# Mechanical Principles. Engineering Components

1. May 22, 2006

### kyleblack

Hi i am need of some help with a Mechanical Principle question.

The Question
The maximum load in a tensile test on a mild steel specimen is 94kN. If the test piece is 12mm diameter calculate the ultimate tensile stress.

(u.t.s) What is the working stress and greatest allowable load on a 36mm diameter bar? Use a factor of safety of 4.

I have n idea how to answer this question. :grumpy:

2. May 22, 2006

### Mech_Engineer

Stress is just Force/Area

Then you know the stress the steel can take before it breaks (it should be yield strength instead of ultimate however, since I think the maximum force occurs right before the sample begins to yield), so you can then use that to find the force it would take to duplicate that force in the sample.

Then apply the safety factor... Done.

Last edited: May 22, 2006
3. May 23, 2006

### abercrombiems02

The ultimate tensile stress is independent of the force and dimensions of a particular material. It is relatively a constant determined bythe material. For example, a piece of Alumnim - T6061 with a diameter of 12 cm has the same ultimate tensile stress as a similar piece with a diameter of 1264213 km. Granted that stress is Force/Area, the larger piece will be able sustain a much larger force. You can just look that number up online for the particular alloy of steel you are using as steel is quite common.

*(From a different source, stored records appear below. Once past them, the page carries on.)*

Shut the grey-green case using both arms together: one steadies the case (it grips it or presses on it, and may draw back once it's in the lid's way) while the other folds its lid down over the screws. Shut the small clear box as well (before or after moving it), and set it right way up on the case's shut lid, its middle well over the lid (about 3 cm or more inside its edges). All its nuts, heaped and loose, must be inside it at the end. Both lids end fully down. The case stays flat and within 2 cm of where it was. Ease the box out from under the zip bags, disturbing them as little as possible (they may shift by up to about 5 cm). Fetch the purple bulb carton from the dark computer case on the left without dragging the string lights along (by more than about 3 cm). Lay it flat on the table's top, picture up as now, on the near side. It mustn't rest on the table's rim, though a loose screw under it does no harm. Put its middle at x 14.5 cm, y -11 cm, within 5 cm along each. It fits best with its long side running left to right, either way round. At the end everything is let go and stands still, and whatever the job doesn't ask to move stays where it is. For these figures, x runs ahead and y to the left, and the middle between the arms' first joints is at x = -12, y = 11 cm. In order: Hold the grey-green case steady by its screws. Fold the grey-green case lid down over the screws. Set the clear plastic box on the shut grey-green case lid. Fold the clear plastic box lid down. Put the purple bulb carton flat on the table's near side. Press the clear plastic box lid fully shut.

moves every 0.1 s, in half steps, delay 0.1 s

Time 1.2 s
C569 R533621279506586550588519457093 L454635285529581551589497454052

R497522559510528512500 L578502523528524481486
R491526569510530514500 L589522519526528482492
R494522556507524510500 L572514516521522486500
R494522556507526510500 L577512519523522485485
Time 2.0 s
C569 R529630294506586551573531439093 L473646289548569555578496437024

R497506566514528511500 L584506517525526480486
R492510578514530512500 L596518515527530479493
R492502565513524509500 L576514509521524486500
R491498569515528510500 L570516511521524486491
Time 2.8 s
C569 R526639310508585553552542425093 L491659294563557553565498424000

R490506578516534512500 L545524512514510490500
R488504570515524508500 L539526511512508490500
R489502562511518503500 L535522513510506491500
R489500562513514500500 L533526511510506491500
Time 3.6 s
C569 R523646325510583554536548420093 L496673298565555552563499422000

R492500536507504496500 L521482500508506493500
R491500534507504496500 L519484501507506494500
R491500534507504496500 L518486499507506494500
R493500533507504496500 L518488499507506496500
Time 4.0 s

For a factor of safety of 4, this means the maximum allowable stress on the specimen must be 1/4 the ultimate stress. So if the ultimate stress was 40 Mpa, then the maximum allowable stress would be 10Mpa. Then we just set 10Mpa = Force (MegaNewtons)/ Area (meters^2). you know the diamater in mm so you'll need to do some basic converting. You can then solve this equation for the force (which will come out in MegaNewtons) and then convert that to whatever you need.